Wayne Gretzky used to be a superstar, now he’s slow and finished. If he ever puts on skates, the memory of when he was fast and sharp must hurt him. To the Communists of today, and there still are some, the hopeless task they are going about is compounded by the memory of the glory days of the Soviet Union and Communist China. Everyone ages and dies and almost everyone passes from memory. Those who tasted success lived life best. Even a popular singer in Croatia had 3.9 million people who revered him. Roch Voisine will be remembered in Quebec as he crooned in French. Celine Dion of Quebec had international mega-success. Voisine had limited success, local and idiosyncratic.

The ultimate lesson is that life is fair. Adolf Hitler deserved to lose, but he also deserved to be the man the Twentieth Century gets named after.
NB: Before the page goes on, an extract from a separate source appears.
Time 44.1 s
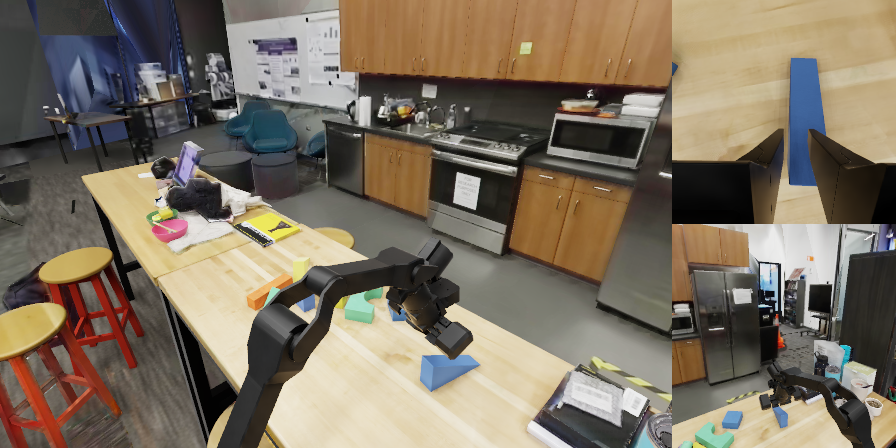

He was compelling in the same way that Elvis was compelling. His willpower vaulted him into the pages of history, even as his intellectual foolishness condemned him. William Gibson will never be one-millionth as great as Adolf Hitler, but his Sprawl trilogy, brilliantly fashioned out of nothing and making it into science fiction’s favorite greats, was intellectually superior and metaphorically rich. Gibson’s tiny patch of success, a green sward on a digital lawn, will live on in time for some select readers in a way that Hitler’s ideas will not. The Aryan Race and the hierarchy of European men is dust, but Gibson’s cyberspace deck is permanent and enduring. Both have success of a kind, it is up to you what to make of it.

4 thoughts on “The Trickiness of Success

  1. Thank you for the shout out, yes, it’s true the two books I’ve written have sold barely a combined 150 copies, but I won’t give up. However, I am fortunate to have something to fall back on.